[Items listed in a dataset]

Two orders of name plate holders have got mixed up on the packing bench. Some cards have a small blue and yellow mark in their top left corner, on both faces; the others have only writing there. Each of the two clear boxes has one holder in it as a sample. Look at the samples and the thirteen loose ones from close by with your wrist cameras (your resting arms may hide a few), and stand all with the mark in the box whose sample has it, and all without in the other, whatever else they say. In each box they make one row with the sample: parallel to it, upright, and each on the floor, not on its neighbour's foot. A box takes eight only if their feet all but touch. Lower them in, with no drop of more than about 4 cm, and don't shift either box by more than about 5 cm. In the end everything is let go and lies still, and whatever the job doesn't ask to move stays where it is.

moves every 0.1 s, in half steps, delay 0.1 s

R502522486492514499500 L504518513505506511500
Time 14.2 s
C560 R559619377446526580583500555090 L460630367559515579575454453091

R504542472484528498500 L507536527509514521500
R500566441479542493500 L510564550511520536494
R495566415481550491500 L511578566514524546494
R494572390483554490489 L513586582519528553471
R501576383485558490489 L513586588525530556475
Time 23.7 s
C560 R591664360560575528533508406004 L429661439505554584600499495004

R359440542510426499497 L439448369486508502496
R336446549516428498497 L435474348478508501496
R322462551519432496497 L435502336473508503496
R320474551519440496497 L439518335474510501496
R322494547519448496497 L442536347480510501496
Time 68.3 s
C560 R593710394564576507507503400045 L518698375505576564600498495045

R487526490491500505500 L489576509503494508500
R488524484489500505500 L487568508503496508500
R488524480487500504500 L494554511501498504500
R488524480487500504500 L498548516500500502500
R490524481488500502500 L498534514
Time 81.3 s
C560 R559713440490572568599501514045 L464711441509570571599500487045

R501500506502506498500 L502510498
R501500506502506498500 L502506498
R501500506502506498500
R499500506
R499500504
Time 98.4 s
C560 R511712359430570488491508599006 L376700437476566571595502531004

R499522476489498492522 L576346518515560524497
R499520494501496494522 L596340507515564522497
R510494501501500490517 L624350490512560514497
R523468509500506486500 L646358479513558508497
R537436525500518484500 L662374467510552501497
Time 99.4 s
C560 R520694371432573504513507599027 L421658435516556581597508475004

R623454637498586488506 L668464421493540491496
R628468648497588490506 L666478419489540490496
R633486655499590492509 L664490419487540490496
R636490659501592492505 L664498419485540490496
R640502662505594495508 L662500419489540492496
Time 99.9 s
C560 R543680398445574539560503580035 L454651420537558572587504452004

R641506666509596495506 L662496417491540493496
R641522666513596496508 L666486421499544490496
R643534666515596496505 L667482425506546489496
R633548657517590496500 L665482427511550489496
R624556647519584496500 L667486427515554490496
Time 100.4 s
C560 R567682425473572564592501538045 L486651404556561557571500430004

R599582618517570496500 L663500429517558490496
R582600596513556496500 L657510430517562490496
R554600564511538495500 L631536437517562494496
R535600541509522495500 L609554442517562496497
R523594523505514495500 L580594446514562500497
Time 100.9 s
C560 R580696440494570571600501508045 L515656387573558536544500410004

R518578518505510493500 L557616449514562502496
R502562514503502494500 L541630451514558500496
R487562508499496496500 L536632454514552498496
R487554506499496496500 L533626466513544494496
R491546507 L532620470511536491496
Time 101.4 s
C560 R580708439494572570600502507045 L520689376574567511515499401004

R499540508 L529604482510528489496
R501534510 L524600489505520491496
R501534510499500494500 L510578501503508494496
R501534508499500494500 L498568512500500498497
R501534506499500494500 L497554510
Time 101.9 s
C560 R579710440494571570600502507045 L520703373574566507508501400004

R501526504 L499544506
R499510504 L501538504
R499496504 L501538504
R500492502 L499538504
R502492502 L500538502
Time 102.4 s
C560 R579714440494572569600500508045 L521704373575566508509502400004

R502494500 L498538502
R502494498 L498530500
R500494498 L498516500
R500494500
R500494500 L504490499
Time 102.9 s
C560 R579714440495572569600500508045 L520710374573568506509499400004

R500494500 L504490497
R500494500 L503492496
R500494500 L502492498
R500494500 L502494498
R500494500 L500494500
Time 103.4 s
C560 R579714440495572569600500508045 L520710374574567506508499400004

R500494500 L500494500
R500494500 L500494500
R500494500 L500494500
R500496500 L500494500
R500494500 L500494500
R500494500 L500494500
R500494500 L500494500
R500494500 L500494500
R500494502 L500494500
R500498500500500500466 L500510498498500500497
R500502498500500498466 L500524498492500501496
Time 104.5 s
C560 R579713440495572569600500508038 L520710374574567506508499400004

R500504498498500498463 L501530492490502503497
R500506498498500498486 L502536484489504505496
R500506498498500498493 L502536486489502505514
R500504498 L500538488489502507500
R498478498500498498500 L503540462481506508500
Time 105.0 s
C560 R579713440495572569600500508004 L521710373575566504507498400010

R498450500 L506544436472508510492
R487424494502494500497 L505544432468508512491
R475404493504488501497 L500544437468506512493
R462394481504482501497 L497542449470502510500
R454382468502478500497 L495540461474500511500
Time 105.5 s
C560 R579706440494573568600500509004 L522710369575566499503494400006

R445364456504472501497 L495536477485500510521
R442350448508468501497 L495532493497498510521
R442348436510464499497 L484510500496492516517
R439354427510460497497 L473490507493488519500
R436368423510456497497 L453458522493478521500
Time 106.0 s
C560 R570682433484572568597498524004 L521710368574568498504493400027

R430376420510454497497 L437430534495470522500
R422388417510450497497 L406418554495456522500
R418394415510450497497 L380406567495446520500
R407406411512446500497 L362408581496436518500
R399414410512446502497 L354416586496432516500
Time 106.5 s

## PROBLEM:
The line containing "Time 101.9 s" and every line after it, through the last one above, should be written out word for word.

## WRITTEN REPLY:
Time 101.9 s
C560 R579710440494571570600502507045 L520703373574566507508501400004

R501526504 L499544506
R499510504 L501538504
R499496504 L501538504
R500492502 L499538504
R502492502 L500538502
Time 102.4 s
C560 R579714440494572569600500508045 L521704373575566508509502400004

R502494500 L498538502
R502494498 L498530500
R500494498 L498516500
R500494500
R500494500 L504490499
Time 102.9 s
C560 R579714440495572569600500508045 L520710374573568506509499400004

R500494500 L504490497
R500494500 L503492496
R500494500 L502492498
R500494500 L502494498
R500494500 L500494500
Time 103.4 s
C560 R579714440495572569600500508045 L520710374574567506508499400004

R500494500 L500494500
R500494500 L500494500
R500494500 L500494500
R500496500 L500494500
R500494500 L500494500
R500494500 L500494500
R500494500 L500494500
R500494500 L500494500
R500494502 L500494500
R500498500500500500466 L500510498498500500497
R500502498500500498466 L500524498492500501496
Time 104.5 s
C560 R579713440495572569600500508038 L520710374574567506508499400004

R500504498498500498463 L501530492490502503497
R500506498498500498486 L502536484489504505496
R500506498498500498493 L502536486489502505514
R500504498 L500538488489502507500
R498478498500498498500 L503540462481506508500
Time 105.0 s
C560 R579713440495572569600500508004 L521710373575566504507498400010

R498450500 L506544436472508510492
R487424494502494500497 L505544432468508512491
R475404493504488501497 L500544437468506512493
R462394481504482501497 L497542449470502510500
R454382468502478500497 L495540461474500511500
Time 105.5 s
C560 R579706440494573568600500509004 L522710369575566499503494400006

R445364456504472501497 L495536477485500510521
R442350448508468501497 L495532493497498510521
R442348436510464499497 L484510500496492516517
R439354427510460497497 L473490507493488519500
R436368423510456497497 L453458522493478521500
Time 106.0 s
C560 R570682433484572568597498524004 L521710368574568498504493400027

R430376420510454497497 L437430534495470522500
R422388417510450497497 L406418554495456522500
R418394415510450497497 L380406567495446520500
R407406411512446500497 L362408581496436518500
R399414410512446502497 L354416586496432516500
Time 106.5 s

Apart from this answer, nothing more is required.